Vassar College issues an online account to each individual as they join the College community. This account is used to access email, the learning management system, perform financial transactions with the College, and many other services. As such, the account is a privilege with its usage governed by Vassar’s Responsible Use Policy and this Password Policy. Members of the Vassar community must be familiar with each of these policies.

1. Overview

1.1 Purpose and Rationale

Passwords are an important part of Vassar's efforts to protect its technology systems and information assets by ensuring that only approved individuals can access these systems and assets. Advances in Information Security research has led to the development of new best practices for the composition, lifetime and general usage of passwords. This policy is designed to adopt these practices to enhance the security of the Vassar community.

1.2 People Affected

All members of the Vassar community (including contractors and temporary staff) who are approved to access College systems or information. The term ‘client’ is used to refer to all Vassar community members. System developers, system administrators and service desk staff have specific additional responsibilities.

Notes:

  • Passwords for system administrator accounts (such as root on Unix systems) will be covered by a separate High-Risk System Access Policy.
  • External clients (customers, business partners and the like) will follow similar policies attached to the appropriate contractual terms and conditions or equivalent.

1.3 People Responsible

The people responsible for communicating, implementing, enforcing, and changing this policy are:

  • Chief Information Officer - Michael Cato
  • Vice President for Finance and Chief Financial Officer - Robert Walton

1.4 Structure of Policy

  • Principles
  • Responsibilities
    • Clients
    • Service Desk Staff
    • System Developer and Administrator

1.5 Language

In the "Responsibilities" sections of this policy, the keywords "must," "must not," "should," "should not" and "may" are to be interpreted as follows:

  • "Must" means that the statement is an absolute requirement of the policy.
  • "Must not" means that the statement is an absolute prohibition of the policy.
  • "Should" means that there may exist valid reasons in particular circumstances to ignore a particular statement, but the full implications must be understood and carefully weighed before choosing a different course.
  • "Should not" means that there may exist valid reasons in particular circumstances when the particular action is acceptable or even useful, but the full implications should be understood and the case carefully weighed before acting in a way described with this label.
  • "May" means that a statement is truly optional.
Top

2. Principles

2.1 Password Confidentiality

To provide authentication effectively, it is essential that a password be known to only the individual client. Clients must ensure the confidentiality of their passwords at all times. System developers and administrators must not allow systems to store passwords in clear text.

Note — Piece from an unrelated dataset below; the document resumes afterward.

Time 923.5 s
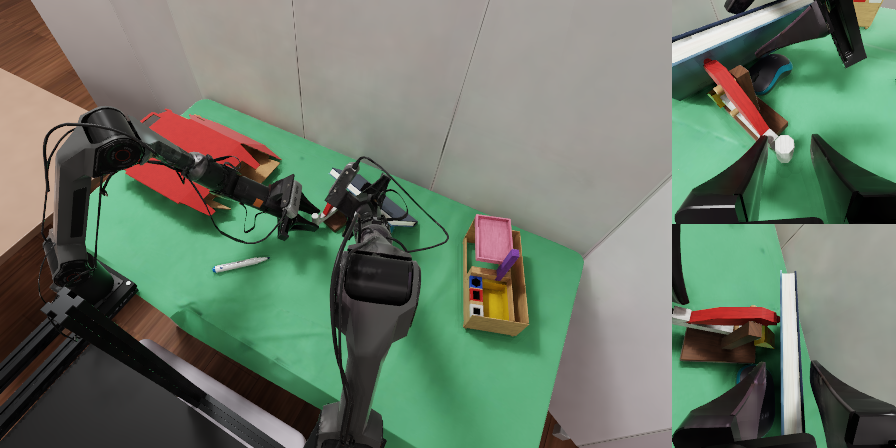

Administrative processes may necessitate temporary exceptions to this principle, but these must be kept to an absolute minimum.

2.2 Password Construction

To resist common kinds of attacks, a password must meet minimum requirements. Because of technology constraints, password construction rules may vary from one system to another, but they should meet (or exceed) these requirements wherever possible.

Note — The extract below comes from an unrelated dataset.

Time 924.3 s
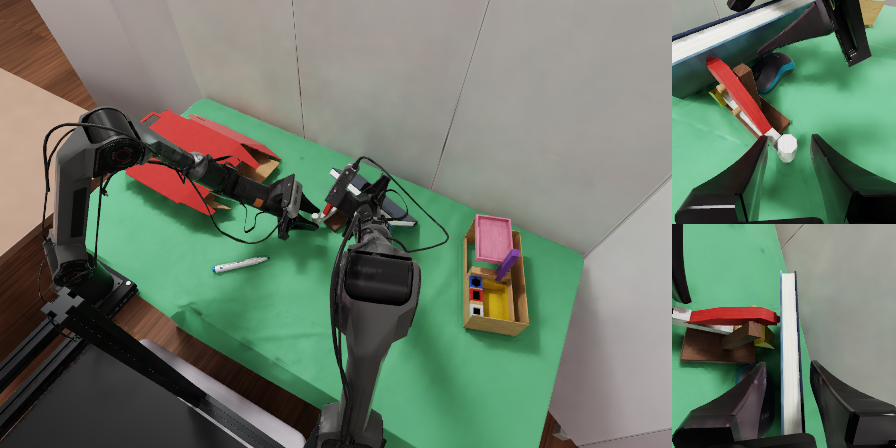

Though this may appear counterintuitive, recent research has shown long passwords, even when constructed from simple words, such as “correcthorsebatterystaple”, are demonstrably stronger, easier to remember, and thus harder to attack by social engineering. This is a departure from the historical preference for passwords that are shorter in length and rely on a mixture of character types such as “SuperHer0!”.

Vassar recognizes that long and complex passwords may be difficult for clients to create and remember, and thus, this policy provides guidance to clients on how to construct a memorable password that meets (or exceeds) these requirements.

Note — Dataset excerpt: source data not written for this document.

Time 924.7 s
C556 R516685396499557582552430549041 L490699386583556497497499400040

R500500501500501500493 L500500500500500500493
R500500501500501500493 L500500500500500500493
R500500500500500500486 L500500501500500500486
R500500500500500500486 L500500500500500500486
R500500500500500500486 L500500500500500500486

Password Construction Rules

  1. A password must be 15 or more characters in length and can be constructed by combining three or four random words of five or more letters.
  2. A password must not include the client’s username.
  3. A password must not be a simple variation of a previously used password.
  4. A password should not include anything that is immediately identifiable to the client, such as a name (either real or fictional), the client’s department/group name, a date (such as family birthdays and anniversaries), telephone numbers, postal codes, car registration numbers and so on.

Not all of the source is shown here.